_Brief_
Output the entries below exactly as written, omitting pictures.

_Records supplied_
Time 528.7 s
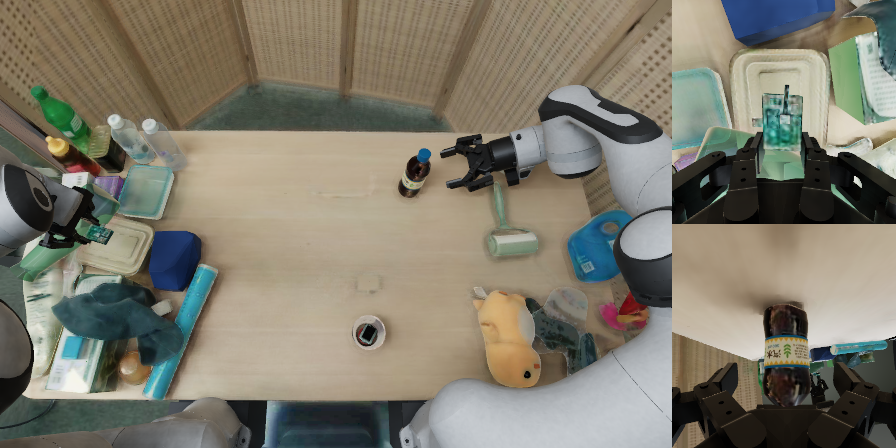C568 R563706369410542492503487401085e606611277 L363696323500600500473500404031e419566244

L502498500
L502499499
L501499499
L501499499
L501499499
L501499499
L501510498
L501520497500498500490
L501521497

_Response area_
Time 528.7 s
C568 R563706369410542492503487401085e606611277 L363696323500600500473500404031e419566244

L502498500
L502499499
L501499499
L501499499
L501499499
L501499499
L501510498
L501520497500498500490
L501521497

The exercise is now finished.